Desde que começou a tratar a doença, há pouco mais de um ano, o empresário passava a maior do tempo na varanda de seu apartamento de 600 m², no Itaim, assistindo a noticiários na TV. Para relembrar os tempos de prestígio, montou uma sala com dezenas de fotos das modelos com quem já tinha saído, celebridades como Xuxa e Pelé, e seu último encontro com uma autoridade, a presidente Dilma Rousseff, em 2012.

*

Olacyr carregou por muitos anos uma grande mágoa dos empresários e banqueiros que lhe deram as costas quando seu império começou a desmoronar, em 1995. Ele tinha sido um dos brasileiros mais jovens a entrar para a lista de bilionários da "Forbes", foi dono de 40 empresas e da maior produção de soja do mundo. Era bajulado por políticos e empresários.

*

O vento mudou depois que começou a construir a Ferronorte para transportar a produção do Centro-Oeste para o porto de Santos.
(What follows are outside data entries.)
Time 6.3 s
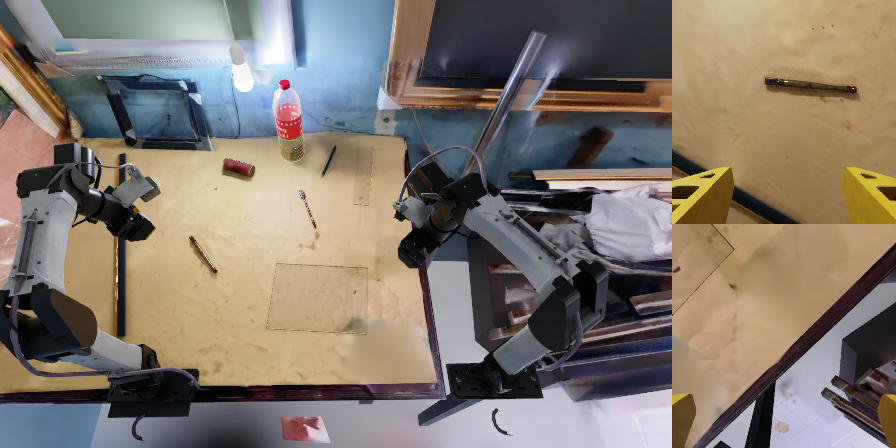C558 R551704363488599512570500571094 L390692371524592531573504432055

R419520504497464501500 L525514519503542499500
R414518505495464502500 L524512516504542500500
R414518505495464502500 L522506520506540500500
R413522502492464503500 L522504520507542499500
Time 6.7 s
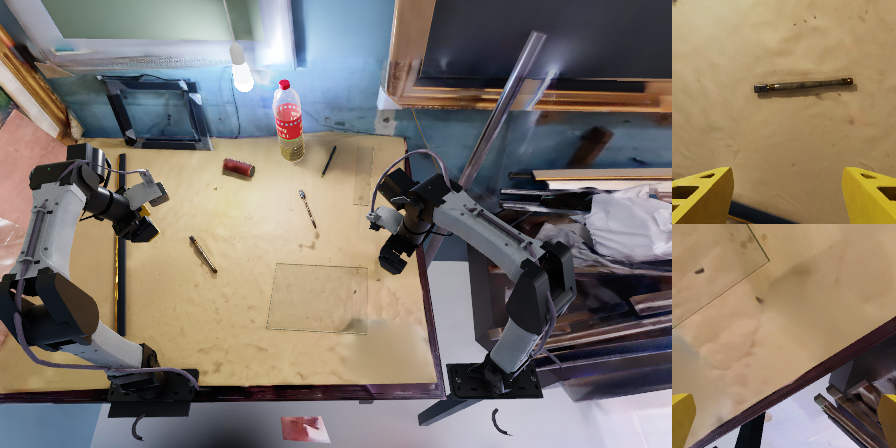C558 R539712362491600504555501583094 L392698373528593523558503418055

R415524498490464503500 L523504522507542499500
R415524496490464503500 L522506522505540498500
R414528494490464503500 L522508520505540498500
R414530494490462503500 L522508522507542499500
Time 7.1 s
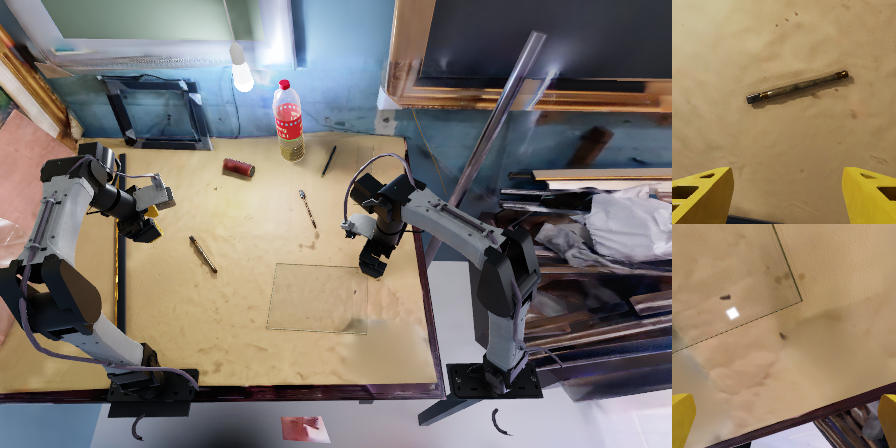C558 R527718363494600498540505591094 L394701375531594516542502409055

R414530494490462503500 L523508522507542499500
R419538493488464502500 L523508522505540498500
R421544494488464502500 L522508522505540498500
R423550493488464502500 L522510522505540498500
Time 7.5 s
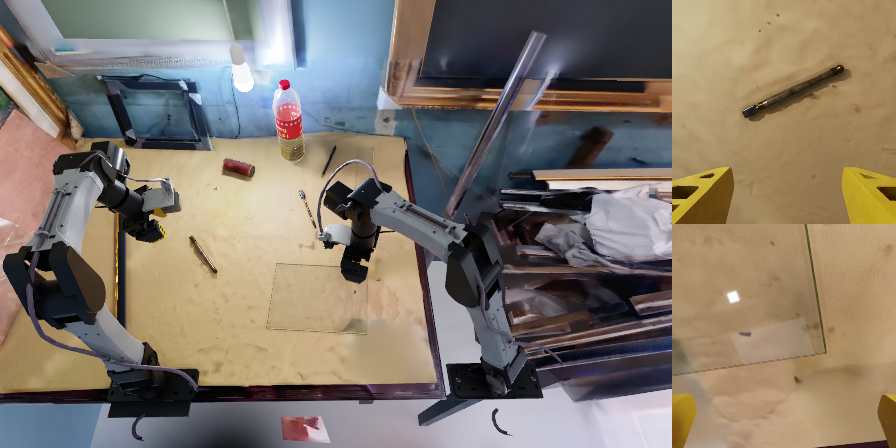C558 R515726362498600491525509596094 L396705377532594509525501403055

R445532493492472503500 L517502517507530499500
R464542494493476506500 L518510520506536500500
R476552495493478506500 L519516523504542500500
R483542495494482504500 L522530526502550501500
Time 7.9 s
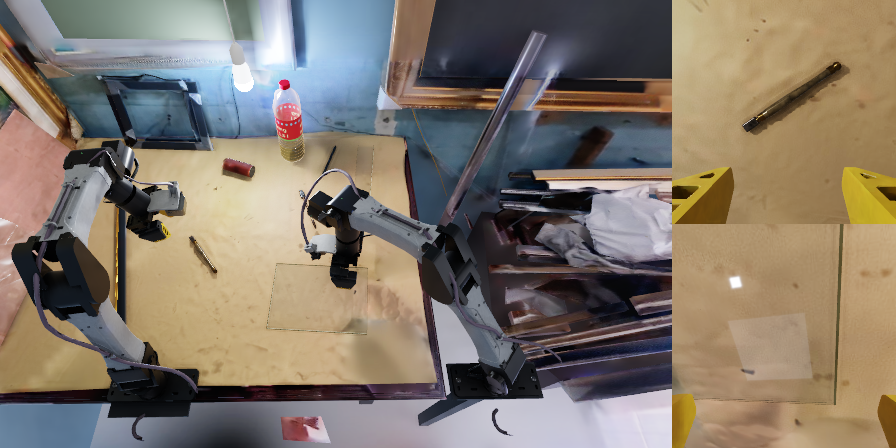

Ele esperava recursos públicos que nunca chegaram para financiar a ferrovia e passou a tomar empréstimos para bancar o empreendimento. Endividado, vendeu a maior parte de seu patrimônio para pagar o débito de R$ 1,4 bilhão.

*

"Olacyr foi corajoso a ponto de tentar construir uma ferrovia daquele tamanho comprometendo dinheiro pessoal", diz João Santana, presidente da Constran, construtora de Olacyr e vendida em 2010 para o grupo UTC.

*

Os pagamentos mensais feitos pela Constran, cumprindo acordo firmado com Olacyr, sustentaram o empresário nos últimos cinco anos, quando suas despesas chegaram a R$ 200 mil só com gastos médicos. As prestações atrasaram recentemente, após o grupo UTC se tornar alvo da Operação Lava Jato, que investiga esquema de corrupção na Petrobras.

*

Os últimos anos do empresário ficaram marcados pela presença de oportunistas que lhe vendiam ideias furadas para arrancar dinheiro. Um deles foi o ex-senador boliviano Andres Gúzman, assassinado em 2014. Ele foi morto a tiros pelo motorista de Olacyr, que alegou à polícia não suportar mais ver Gúzman arrancar dinheiro do chefe com a promessa de negócios impossíveis.

*

O episódio abalou a saúde já frágil do empresário. De um ano para cá, ele praticamente não fazia nada sozinho, e repetia: "Quero ir embora. Chega dessa vida". Pediu a pessoas próximas que não o reanimassem, caso tivesse uma parada cardíaca.

*

Olacyr demorou para aceitar o tratamento médico do câncer. Recebeu o diagnóstico em 2013, mas recorreu a tratamentos alternativos como as cirurgias espirituais com o médium João de Deus, em Abadiânia (GO). "Ele tinha medo de operar. Antes de João de Deus, tentou vários tratamentos naturais", diz Sarah Mansur, amiga e assessora pessoal do empresário. Pouca gente foi ao velório, realizado no Hospital Albert Einstein. Segundo assessores de Olacyr, alguns artistas e políticos do Centro-Oeste telefonaram para prestar solidariedade.

*

Familiares reclamaram que a cerimônia foi curta e terminou antes da hora marcada por iniciativa de Marcos, filho do empresário. Dizem que isso explica, em parte, a falta de pessoas no velório. Procurado, Marcos de Moraes não deu resposta até a conclusão desta edição.